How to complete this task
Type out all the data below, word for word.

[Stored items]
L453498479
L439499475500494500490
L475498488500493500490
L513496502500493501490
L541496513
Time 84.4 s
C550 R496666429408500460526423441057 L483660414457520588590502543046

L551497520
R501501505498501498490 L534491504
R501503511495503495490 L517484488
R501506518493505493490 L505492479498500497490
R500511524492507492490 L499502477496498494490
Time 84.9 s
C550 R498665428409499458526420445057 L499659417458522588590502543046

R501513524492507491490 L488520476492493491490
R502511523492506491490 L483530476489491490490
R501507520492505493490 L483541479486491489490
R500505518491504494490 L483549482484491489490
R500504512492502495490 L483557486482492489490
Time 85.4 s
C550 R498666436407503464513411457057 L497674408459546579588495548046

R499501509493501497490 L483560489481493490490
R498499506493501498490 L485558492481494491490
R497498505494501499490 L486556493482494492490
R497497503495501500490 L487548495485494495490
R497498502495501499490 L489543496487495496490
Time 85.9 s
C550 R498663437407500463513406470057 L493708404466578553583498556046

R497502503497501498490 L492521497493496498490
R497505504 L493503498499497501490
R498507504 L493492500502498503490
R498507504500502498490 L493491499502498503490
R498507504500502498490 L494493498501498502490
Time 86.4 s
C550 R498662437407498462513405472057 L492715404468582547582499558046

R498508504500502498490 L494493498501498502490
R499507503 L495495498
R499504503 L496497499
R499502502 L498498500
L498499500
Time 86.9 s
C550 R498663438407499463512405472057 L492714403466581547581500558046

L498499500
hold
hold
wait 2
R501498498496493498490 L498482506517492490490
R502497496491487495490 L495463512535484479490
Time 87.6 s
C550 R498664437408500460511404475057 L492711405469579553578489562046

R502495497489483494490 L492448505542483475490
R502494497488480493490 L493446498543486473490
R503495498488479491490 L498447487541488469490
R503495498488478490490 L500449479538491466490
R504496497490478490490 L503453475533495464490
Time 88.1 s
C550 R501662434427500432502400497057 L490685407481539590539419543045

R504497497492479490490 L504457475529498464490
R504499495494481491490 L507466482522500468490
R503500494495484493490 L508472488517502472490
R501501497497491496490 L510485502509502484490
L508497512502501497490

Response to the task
L453498479
L439499475500494500490
L475498488500493500490
L513496502500493501490
L541496513
Time 84.4 s
C550 R496666429408500460526423441057 L483660414457520588590502543046

L551497520
R501501505498501498490 L534491504
R501503511495503495490 L517484488
R501506518493505493490 L505492479498500497490
R500511524492507492490 L499502477496498494490
Time 84.9 s
C550 R498665428409499458526420445057 L499659417458522588590502543046

R501513524492507491490 L488520476492493491490
R502511523492506491490 L483530476489491490490
R501507520492505493490 L483541479486491489490
R500505518491504494490 L483549482484491489490
R500504512492502495490 L483557486482492489490
Time 85.4 s
C550 R498666436407503464513411457057 L497674408459546579588495548046

R499501509493501497490 L483560489481493490490
R498499506493501498490 L485558492481494491490
R497498505494501499490 L486556493482494492490
R497497503495501500490 L487548495485494495490
R497498502495501499490 L489543496487495496490
Time 85.9 s
C550 R498663437407500463513406470057 L493708404466578553583498556046

R497502503497501498490 L492521497493496498490
R497505504 L493503498499497501490
R498507504 L493492500502498503490
R498507504500502498490 L493491499502498503490
R498507504500502498490 L494493498501498502490
Time 86.4 s
C550 R498662437407498462513405472057 L492715404468582547582499558046

R498508504500502498490 L494493498501498502490
R499507503 L495495498
R499504503 L496497499
R499502502 L498498500
L498499500
Time 86.9 s
C550 R498663438407499463512405472057 L492714403466581547581500558046

L498499500
hold
hold
wait 2
R501498498496493498490 L498482506517492490490
R502497496491487495490 L495463512535484479490
Time 87.6 s
C550 R498664437408500460511404475057 L492711405469579553578489562046

R502495497489483494490 L492448505542483475490
R502494497488480493490 L493446498543486473490
R503495498488479491490 L498447487541488469490
R503495498488478490490 L500449479538491466490
R504496497490478490490 L503453475533495464490
Time 88.1 s
C550 R501662434427500432502400497057 L490685407481539590539419543045

R504497497492479490490 L504457475529498464490
R504499495494481491490 L507466482522500468490
R503500494495484493490 L508472488517502472490
R501501497497491496490 L510485502509502484490
L508497512502501497490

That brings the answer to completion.